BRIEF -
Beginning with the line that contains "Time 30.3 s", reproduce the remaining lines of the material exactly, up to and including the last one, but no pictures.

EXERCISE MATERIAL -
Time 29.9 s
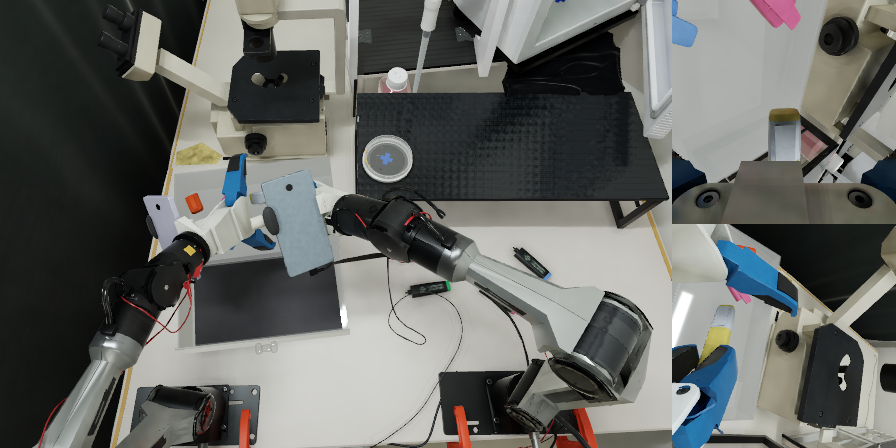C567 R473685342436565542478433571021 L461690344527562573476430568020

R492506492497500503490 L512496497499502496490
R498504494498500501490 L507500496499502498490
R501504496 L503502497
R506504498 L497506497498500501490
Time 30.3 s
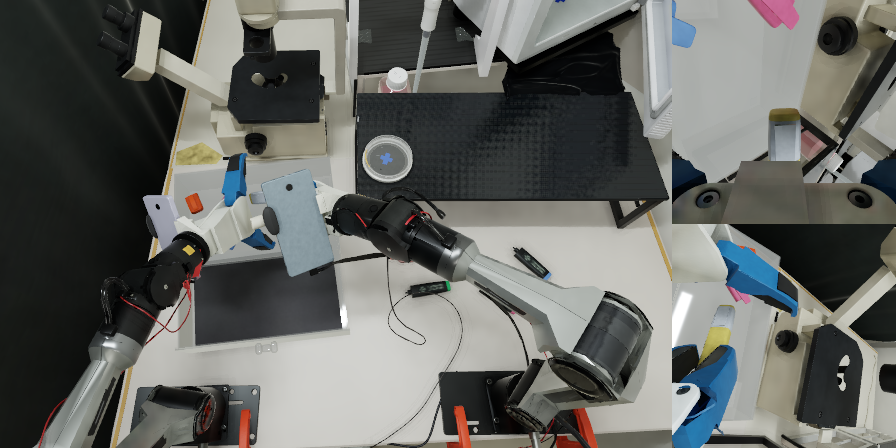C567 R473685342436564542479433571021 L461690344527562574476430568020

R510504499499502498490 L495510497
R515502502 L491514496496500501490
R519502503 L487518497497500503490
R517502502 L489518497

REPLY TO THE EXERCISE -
Time 30.3 s
C567 R473685342436564542479433571021 L461690344527562574476430568020

R510504499499502498490 L495510497
R515502502 L491514496496500501490
R519502503 L487518497497500503490
R517502502 L489518497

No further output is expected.